IT’S COLD AND RAINY, but the Tea Party pictures are coming in via cellphone already. Here are a couple.

From Atlanta, where a reported 300-400 showed up, a flag with protest babes:

From Chicago:

More Chicago pictures here. Plus this summary: “The Chicago Tea Party was an unqualified success. I’m not an expert at judging crowd sizes, but there could’ve been as many as 500 to 1000 people there. In cold weather, in the middle of February, without paid organizers like the left has.”

Plus Bill Rickords emails from Wichita, Kansas: “About 3-400 folks showed up in 25 degree weather. Don’t know what these things would be in Spring weather. But we had a pig show up anyway.” I thought they were all in D.C.!

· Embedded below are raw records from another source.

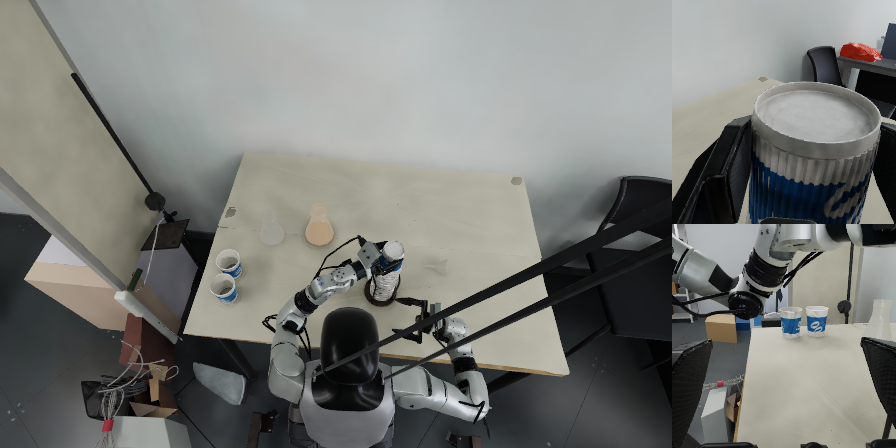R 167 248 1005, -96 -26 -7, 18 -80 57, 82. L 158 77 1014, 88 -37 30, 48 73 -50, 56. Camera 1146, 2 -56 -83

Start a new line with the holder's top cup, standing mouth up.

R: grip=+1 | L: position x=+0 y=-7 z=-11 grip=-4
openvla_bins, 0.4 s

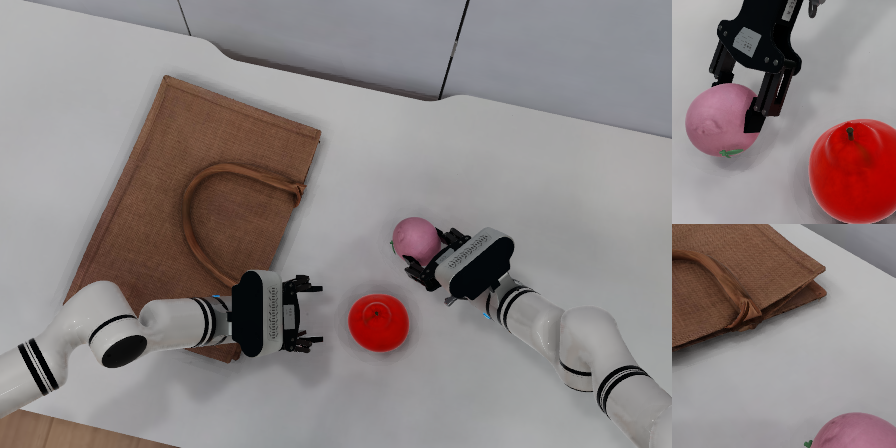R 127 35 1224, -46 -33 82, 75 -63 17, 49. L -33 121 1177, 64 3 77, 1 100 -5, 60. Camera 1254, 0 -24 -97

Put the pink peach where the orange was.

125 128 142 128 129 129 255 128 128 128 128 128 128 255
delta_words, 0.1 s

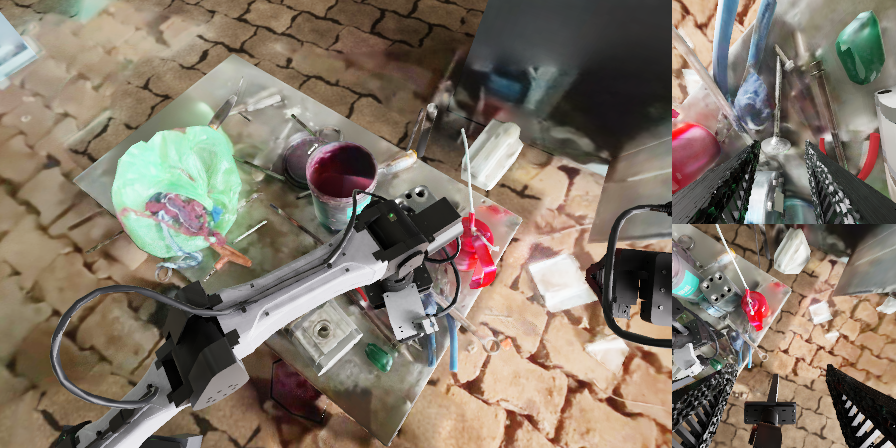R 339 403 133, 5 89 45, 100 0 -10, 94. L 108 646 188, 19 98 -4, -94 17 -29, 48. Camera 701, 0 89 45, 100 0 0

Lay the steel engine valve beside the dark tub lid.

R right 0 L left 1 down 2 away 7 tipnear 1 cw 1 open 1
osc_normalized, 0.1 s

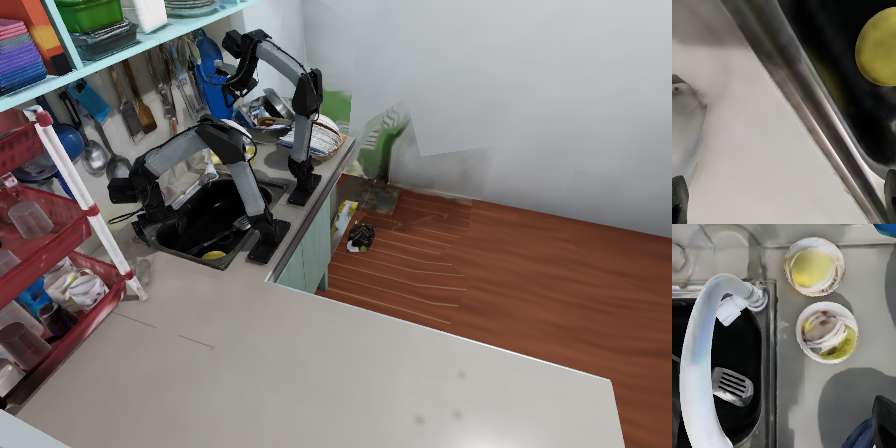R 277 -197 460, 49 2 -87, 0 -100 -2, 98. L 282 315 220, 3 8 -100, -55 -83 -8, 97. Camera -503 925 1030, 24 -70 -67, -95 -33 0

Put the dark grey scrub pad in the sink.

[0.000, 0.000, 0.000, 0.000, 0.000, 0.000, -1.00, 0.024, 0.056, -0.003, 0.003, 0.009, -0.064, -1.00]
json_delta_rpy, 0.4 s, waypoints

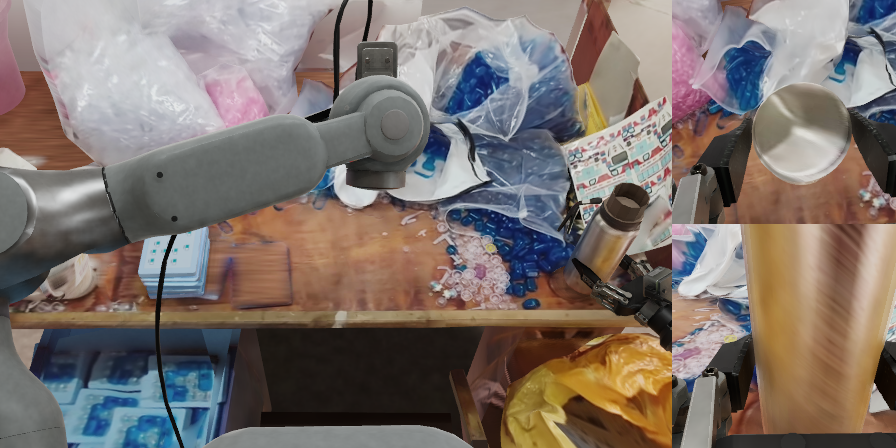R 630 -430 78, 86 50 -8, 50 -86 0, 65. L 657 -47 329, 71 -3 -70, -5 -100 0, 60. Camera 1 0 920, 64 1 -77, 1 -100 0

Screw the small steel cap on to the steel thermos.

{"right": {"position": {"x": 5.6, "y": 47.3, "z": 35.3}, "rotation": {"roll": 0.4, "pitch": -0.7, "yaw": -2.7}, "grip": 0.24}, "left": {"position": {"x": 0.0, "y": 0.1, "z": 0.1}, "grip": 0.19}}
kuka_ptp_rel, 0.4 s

And Bradley Ems emails from St. Louis: “I don’t know if you’ve gotten any pictures from St. Louis (I’m too swamped at work to have attended), but KMOX just reported that the tea party here was expected to draw a small group of 50…over 1,000 showed up. There is something brwing in the
heartland.”

And Joe Fairbanks emails from Oklahoma City: “I’ll be sending you pictures from the ‘Tea Party’ in Oklahoma City soon. I wanted to let you know that we had an amazing turnout of 400 people. This is amazing for multiple reasons, but mostly because this rally was organized in less than 48 hours and it took place at 11 am and the temperature was below freezing with the wind blowing quite strongly. Simply put: people are mad as hell. Obama and Congress won’t be able to ignore this anger much longer if they hope to survive 2010 or 2012. I can also tell you the crowd did take a lot of pride in the fact that our Senators, Tom Coburn and Jim Inhofe, are two of the leaders against all this irresponsible spending. I’ll get those pictures to you as soon as I get them back.”

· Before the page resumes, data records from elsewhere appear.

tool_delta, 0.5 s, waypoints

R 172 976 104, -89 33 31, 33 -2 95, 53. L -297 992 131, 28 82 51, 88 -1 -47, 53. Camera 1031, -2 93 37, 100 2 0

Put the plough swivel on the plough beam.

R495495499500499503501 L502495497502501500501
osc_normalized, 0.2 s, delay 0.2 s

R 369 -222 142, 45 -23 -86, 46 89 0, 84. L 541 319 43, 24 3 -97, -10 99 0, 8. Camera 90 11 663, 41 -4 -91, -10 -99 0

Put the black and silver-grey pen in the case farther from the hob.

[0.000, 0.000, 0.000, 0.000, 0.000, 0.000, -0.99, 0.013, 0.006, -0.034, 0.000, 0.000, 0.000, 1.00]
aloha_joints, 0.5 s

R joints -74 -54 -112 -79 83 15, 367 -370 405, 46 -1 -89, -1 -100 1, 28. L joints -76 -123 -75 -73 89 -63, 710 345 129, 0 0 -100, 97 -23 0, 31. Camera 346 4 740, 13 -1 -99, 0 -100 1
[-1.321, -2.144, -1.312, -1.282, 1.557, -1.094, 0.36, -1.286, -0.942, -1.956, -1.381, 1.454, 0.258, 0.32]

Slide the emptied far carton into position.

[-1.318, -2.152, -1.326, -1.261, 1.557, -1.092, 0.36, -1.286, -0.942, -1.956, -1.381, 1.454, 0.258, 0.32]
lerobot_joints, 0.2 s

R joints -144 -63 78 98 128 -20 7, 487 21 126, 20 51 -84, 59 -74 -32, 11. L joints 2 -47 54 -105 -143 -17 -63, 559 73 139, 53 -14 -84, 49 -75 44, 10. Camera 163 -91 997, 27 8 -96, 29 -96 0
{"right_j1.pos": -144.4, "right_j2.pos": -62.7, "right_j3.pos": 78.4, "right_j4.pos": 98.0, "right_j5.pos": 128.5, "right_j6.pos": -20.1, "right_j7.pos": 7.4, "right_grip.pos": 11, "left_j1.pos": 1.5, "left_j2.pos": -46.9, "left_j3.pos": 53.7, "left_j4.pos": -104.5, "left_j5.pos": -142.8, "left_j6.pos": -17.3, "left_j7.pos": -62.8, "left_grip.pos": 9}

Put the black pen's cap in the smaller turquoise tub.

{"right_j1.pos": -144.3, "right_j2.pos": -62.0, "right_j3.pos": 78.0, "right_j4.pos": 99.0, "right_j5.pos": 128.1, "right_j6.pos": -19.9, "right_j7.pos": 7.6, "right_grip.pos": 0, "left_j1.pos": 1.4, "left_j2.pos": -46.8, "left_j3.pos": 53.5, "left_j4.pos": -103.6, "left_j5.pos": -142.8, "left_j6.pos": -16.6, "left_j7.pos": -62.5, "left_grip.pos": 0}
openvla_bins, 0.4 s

Plus, at Gay Patriot, pics from Los Angeles.

UPDATE: Reader Trish Elam sends this news report on Atlanta from WXIA TV. I’m in the car and don’t have a good enough connection to play it, but I’m passing it along FYI.

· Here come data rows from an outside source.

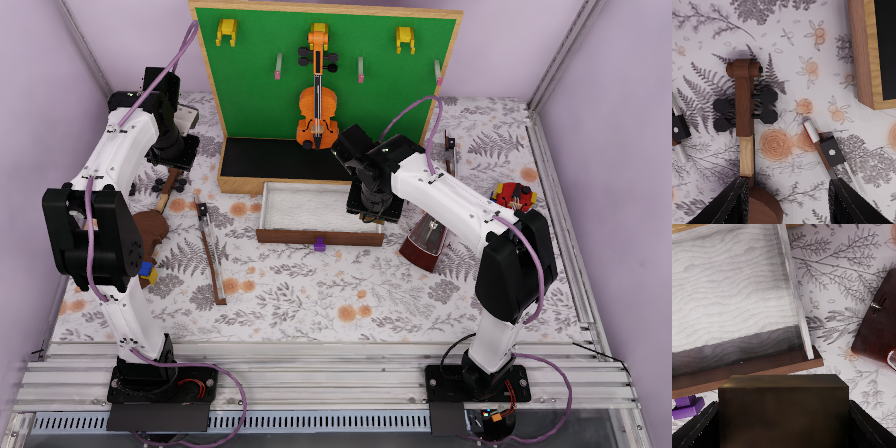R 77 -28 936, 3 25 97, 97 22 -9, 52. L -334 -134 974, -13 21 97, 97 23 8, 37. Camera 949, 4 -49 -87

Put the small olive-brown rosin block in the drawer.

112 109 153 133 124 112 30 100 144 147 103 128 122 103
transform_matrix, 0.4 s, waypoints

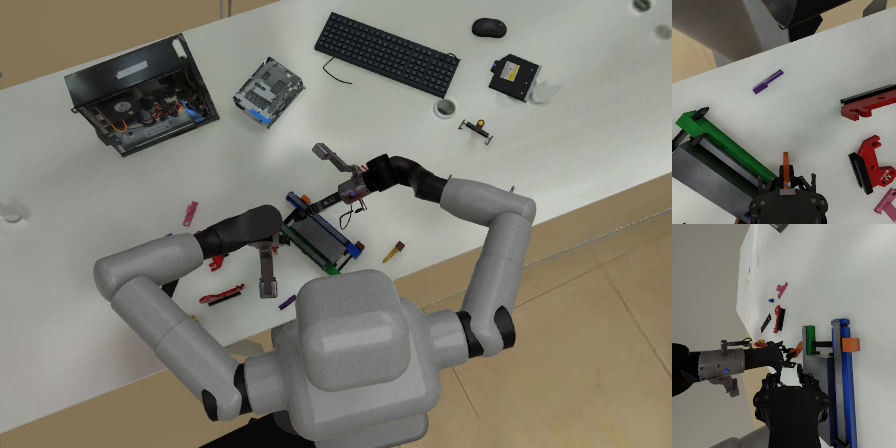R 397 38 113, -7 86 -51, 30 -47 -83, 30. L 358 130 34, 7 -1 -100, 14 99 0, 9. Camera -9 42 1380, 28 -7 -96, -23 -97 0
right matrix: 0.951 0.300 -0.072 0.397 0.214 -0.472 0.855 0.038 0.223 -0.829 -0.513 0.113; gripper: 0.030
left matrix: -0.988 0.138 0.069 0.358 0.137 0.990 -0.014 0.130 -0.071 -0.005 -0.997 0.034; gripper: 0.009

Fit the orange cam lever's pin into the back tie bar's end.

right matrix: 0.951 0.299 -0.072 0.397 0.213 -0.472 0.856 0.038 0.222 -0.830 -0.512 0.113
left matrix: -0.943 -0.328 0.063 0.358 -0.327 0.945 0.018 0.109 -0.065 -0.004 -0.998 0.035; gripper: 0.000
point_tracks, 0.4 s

Plus, reader Michael Bassham reports from the Nashville event: “Weather was cold and drizzly. Attendance, in my estimation, was about 300.” Plus, a pic:

And a reader who requests anonymity writes from Tulsa: “Surely someone will send you a better pic than this one, but wanted to make sure you had at least something from Tulsa’s event, where I’d say about 200 or so turned out on a very cold day.”

And, via email, some thoughts from human-rights blogger Robert Mayer:

I just want to offer you and the tea party protesters some words of encouragement. As someone who has studied (and blogged) protest as an act of democratic revolution and people power in the post-Soviet area, I know a lot about the dynamics of mass civil society unrest, government transition, etc…

What we are seeing now is truly huge POTENTIAL for massive civil unrest against the American government gone lunatic with spending. Realistically, 400-1000 people at a protest, even at a dozen protests across the country, will do nothing to change the minds of our idiot leaders.

However, it creates the POTENTIAL that each protest could have a million. The Orange Revolution in Ukraine did not start out with two million people camping in tents in downtown Kiev. It started with only a few hundred diehard activists.

Conservatives and libertarians have never had a strong activist base, but this appears to be the time to start. They need to capture today’s momentum and hold bigger and bigger protests every week. Use technology to organize and move and grow the movement. Compared to other countries, the United States is huge. Don’t aim for a massive march on D.C. (at least, until you have a few million going). Focus the protests locally, on state policians and state capitols.

In any case, this is simply an email of encouragement to you guys. You just have to stay determined and keep people focused and believing. You’d be surprised. Within a month you could go from 500 to 50,000.

Well, it’s broken a thousand already, reportedly, and in not much more than a week.

Meanwhile, Ed Driscoll has the photo and quote of the day, so far.